专利名称:正反向双启动子植物RNAi双元表达载体的制作方法
技术领域:
本发明涉及生物技术领域,特别是涉及一种新型的可用于植物RNAi研究、沉默目的基因表达的真核表达载体“正反向双启动子植物RNAi双元表达载体”。
背景技术:
RNA干扰(RNA interference,RNAi)是真核生物体内由双链RNA(double-stranded RNA,dsRNA)介导的降解同源RNA的现象。在细胞中,长的dsRNA被类似RNA酶III的Dicer酶切割成21~26核苷酸(nucleotide,nt)的干扰性小RNA(small interfering RNA或shortinterfering RNA,siRNA)。随后,siRNA与蛋白复合物结合后形成RNA诱导沉默复合物(RNA-induced silencing complex,RISC),并解链。

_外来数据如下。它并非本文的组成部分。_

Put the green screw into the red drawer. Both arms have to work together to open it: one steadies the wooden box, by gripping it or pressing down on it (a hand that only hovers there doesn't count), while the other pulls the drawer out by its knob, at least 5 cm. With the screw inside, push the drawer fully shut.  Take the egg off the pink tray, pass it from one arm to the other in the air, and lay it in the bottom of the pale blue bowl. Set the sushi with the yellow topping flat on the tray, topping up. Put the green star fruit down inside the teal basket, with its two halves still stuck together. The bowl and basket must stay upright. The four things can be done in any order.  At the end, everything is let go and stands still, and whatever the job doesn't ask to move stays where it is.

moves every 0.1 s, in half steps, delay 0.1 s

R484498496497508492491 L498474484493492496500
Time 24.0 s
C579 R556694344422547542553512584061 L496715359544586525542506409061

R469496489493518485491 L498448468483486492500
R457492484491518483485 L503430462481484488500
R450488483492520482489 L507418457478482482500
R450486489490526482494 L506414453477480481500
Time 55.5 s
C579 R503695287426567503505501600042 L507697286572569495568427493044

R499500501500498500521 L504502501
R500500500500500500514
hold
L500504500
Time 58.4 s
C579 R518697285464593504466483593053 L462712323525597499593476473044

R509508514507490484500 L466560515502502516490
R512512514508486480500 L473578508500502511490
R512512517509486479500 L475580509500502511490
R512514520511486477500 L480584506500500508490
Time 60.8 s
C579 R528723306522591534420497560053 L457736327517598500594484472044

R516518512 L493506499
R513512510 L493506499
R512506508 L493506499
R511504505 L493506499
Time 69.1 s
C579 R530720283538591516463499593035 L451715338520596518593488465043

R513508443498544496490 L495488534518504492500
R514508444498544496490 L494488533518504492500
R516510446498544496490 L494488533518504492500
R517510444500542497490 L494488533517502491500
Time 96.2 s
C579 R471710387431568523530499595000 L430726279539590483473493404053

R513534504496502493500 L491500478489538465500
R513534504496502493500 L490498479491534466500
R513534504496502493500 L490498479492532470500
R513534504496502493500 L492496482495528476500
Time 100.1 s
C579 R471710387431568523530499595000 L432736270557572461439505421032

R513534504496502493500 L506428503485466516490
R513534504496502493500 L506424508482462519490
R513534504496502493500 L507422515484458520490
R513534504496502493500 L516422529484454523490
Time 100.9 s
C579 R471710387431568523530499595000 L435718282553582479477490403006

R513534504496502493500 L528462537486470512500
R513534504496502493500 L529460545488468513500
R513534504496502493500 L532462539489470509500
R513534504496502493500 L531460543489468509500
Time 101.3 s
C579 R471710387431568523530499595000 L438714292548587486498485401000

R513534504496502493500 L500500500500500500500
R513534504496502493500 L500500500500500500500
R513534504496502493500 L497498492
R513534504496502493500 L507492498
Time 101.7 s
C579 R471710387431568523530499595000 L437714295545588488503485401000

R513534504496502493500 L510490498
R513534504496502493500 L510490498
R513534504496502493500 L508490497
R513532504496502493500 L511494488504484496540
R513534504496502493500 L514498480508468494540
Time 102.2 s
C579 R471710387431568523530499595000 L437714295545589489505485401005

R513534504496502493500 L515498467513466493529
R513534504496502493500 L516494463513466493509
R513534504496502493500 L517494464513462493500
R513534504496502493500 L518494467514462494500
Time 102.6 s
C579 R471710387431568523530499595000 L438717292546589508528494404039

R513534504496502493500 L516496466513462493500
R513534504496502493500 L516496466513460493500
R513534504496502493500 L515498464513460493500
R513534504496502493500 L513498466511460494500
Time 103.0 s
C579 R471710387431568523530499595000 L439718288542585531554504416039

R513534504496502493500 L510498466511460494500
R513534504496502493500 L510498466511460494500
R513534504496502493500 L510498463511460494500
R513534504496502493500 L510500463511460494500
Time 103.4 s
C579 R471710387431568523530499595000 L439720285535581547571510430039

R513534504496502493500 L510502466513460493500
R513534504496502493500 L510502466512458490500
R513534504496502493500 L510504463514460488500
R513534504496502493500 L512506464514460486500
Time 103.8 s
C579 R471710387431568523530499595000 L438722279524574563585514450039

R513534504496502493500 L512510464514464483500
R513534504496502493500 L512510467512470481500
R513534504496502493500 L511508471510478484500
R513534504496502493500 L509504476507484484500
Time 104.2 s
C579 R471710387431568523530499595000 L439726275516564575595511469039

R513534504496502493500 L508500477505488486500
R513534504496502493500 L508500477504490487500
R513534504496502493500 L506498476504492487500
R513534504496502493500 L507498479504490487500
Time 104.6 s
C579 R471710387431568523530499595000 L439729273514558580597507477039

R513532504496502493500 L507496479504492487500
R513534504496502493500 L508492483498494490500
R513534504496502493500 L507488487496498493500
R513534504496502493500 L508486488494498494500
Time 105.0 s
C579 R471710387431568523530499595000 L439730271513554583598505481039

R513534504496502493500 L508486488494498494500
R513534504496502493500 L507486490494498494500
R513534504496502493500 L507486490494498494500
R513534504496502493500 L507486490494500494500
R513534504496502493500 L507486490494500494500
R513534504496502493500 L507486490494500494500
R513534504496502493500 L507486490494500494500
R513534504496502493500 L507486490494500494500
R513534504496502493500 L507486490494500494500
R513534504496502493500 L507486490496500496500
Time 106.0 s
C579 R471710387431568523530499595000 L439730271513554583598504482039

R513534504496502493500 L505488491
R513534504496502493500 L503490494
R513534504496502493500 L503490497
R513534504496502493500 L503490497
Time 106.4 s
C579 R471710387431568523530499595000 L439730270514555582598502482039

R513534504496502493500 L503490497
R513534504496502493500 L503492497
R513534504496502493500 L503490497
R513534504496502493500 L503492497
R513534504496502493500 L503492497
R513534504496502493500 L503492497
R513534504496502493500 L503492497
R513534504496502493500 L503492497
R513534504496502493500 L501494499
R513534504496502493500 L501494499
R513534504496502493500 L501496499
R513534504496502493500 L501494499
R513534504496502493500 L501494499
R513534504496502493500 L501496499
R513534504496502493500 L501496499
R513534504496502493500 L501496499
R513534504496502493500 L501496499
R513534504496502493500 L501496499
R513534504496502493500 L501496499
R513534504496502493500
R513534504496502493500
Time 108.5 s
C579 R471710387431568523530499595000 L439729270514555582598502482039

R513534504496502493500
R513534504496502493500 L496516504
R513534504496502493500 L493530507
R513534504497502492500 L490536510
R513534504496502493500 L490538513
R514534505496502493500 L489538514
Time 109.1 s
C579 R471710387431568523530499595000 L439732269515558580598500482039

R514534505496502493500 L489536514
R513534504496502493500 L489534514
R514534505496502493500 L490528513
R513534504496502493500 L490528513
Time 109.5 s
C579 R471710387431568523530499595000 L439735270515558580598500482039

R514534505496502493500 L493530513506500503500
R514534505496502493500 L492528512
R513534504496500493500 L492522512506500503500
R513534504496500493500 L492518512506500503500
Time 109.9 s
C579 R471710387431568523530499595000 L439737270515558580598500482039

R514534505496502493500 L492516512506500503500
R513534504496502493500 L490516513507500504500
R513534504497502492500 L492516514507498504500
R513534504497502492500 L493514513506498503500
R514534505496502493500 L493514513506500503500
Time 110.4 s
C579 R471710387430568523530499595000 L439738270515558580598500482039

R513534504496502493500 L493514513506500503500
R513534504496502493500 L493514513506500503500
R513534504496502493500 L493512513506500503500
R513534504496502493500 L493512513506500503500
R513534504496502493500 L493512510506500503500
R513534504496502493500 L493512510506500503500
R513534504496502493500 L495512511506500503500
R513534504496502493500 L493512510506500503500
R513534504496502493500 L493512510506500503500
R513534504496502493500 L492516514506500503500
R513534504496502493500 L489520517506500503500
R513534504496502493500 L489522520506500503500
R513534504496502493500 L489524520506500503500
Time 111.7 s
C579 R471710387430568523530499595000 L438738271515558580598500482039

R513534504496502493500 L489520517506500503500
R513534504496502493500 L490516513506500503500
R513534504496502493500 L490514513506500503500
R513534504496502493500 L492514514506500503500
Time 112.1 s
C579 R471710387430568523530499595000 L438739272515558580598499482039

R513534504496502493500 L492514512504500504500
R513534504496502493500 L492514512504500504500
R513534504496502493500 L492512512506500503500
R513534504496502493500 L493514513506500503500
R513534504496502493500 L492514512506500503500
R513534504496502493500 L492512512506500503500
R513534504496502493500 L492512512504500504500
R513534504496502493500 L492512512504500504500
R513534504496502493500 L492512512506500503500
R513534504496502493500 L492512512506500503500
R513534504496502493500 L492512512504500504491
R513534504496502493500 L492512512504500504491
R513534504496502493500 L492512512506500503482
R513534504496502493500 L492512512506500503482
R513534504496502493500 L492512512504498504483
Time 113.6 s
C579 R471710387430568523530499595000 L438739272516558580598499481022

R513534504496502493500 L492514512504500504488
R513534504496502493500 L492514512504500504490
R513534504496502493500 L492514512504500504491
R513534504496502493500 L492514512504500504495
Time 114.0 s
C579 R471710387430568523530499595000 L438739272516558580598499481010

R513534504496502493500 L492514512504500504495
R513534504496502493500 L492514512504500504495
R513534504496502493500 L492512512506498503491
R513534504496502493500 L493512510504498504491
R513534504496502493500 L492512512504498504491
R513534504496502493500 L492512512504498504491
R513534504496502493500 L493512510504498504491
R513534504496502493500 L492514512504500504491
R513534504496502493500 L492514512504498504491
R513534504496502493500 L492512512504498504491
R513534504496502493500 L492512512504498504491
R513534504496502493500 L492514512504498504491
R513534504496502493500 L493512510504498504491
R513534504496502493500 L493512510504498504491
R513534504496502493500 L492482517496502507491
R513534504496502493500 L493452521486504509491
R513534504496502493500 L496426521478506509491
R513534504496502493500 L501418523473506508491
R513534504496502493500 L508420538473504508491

而有活性的RISC在其中的siRNA反应链指导下同与其互补的转录物结合,导致RNA的降解。这是一种转录后水平的基因沉默(post-transcriptional gene silence,PTGS),也称RNA沉默(RNA silence)。
目前,针对某个已知的基因,设计可诱导其沉默的siRNA,通过合适的手段导入细胞或机体,使该基因表达水平下降或完全沉默,从而了解该基因的功能,是RNA干扰技术在目前最广泛的应用。同时,借助操作简便的RNA干扰技术,使得在基因组水平批量地沉默众多基因,短期内对大量基因的功能进行鉴定成为可能。Boutros等针对果蝇基因组设计了19470个不同的siRNA屏蔽果蝇培养细胞基因组内的基因,鉴定出了438个与细胞的生长变异有关的基因。Kim等则对果蝇的胚胎进行了基因组范围内的RNA干扰分析后,从5800多个基因中鉴定出在果蝇心脏形成过程中发挥重要作用的一系列编码转录因子及细胞信号蛋白的基因。这些基因的发现对于深入了解果蝇的发育生物学将起到极大的促进作用。在利用RNA干扰技术进行哺乳动物基因功能鉴定方面,目前还没有规模性鉴定基因功能的报道,大多只是对所研究的某一个基因利用RNA干扰手段了解其作用。最近Berns等和Paddison等进行的RNA干扰文库的研究工作大大促进了哺乳动物中大范围的基因功能遗传缺失研究。Berns等针对7914个人类基因建立了可表达23742个不同siRNA的RNA干扰文库,并证实了该文库的有效性;而Paddison等不但建立了可作用于9610个人类基因的RNA干扰文库,同时还建立了针对5563个小鼠基因的dsRNA表达文库。这些RNA干扰库的建立将为全面而深入地了解哺乳动物的基因功能打下坚实的基础。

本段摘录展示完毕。